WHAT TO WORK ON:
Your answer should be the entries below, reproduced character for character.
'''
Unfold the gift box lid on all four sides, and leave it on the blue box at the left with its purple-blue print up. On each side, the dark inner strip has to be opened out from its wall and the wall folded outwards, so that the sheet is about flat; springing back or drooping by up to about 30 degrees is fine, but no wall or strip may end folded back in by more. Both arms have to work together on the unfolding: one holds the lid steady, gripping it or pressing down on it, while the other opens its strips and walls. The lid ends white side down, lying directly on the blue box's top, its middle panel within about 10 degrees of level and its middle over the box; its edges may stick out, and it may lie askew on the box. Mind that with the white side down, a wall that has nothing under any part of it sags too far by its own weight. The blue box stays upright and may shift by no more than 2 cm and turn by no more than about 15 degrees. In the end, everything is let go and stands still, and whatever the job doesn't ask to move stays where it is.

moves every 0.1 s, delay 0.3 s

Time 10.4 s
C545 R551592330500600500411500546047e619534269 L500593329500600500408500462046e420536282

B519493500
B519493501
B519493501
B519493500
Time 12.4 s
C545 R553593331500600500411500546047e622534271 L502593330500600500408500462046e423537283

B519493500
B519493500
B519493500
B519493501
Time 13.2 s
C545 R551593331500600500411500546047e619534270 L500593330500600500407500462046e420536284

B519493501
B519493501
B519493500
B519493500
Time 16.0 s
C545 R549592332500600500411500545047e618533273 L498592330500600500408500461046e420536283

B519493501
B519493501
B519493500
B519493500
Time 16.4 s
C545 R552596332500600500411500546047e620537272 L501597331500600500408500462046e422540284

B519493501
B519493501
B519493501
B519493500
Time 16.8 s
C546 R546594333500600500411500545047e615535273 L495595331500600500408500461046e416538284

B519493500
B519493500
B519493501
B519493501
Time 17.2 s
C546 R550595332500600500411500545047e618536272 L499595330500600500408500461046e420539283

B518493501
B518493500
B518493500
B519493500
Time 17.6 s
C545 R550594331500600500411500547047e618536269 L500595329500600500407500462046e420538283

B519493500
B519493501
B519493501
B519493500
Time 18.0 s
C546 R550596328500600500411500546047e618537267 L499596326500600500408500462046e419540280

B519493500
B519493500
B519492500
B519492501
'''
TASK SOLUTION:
Unfold the gift box lid on all four sides, and leave it on the blue box at the left with its purple-blue print up. On each side, the dark inner strip has to be opened out from its wall and the wall folded outwards, so that the sheet is about flat; springing back or drooping by up to about 30 degrees is fine, but no wall or strip may end folded back in by more. Both arms have to work together on the unfolding: one holds the lid steady, gripping it or pressing down on it, while the other opens its strips and walls. The lid ends white side down, lying directly on the blue box's top, its middle panel within about 10 degrees of level and its middle over the box; its edges may stick out, and it may lie askew on the box. Mind that with the white side down, a wall that has nothing under any part of it sags too far by its own weight. The blue box stays upright and may shift by no more than 2 cm and turn by no more than about 15 degrees. In the end, everything is let go and stands still, and whatever the job doesn't ask to move stays where it is.

moves every 0.1 s, delay 0.3 s

Time 10.4 s
C545 R551592330500600500411500546047e619534269 L500593329500600500408500462046e420536282

B519493500
B519493501
B519493501
B519493500
Time 12.4 s
C545 R553593331500600500411500546047e622534271 L502593330500600500408500462046e423537283

B519493500
B519493500
B519493500
B519493501
Time 13.2 s
C545 R551593331500600500411500546047e619534270 L500593330500600500407500462046e420536284

B519493501
B519493501
B519493500
B519493500
Time 16.0 s
C545 R549592332500600500411500545047e618533273 L498592330500600500408500461046e420536283

B519493501
B519493501
B519493500
B519493500
Time 16.4 s
C545 R552596332500600500411500546047e620537272 L501597331500600500408500462046e422540284

B519493501
B519493501
B519493501
B519493500
Time 16.8 s
C546 R546594333500600500411500545047e615535273 L495595331500600500408500461046e416538284

B519493500
B519493500
B519493501
B519493501
Time 17.2 s
C546 R550595332500600500411500545047e618536272 L499595330500600500408500461046e420539283

B518493501
B518493500
B518493500
B519493500
Time 17.6 s
C545 R550594331500600500411500547047e618536269 L500595329500600500407500462046e420538283

B519493500
B519493501
B519493501
B519493500
Time 18.0 s
C546 R550596328500600500411500546047e618537267 L499596326500600500408500462046e419540280

B519493500
B519493500
B519492500
B519492501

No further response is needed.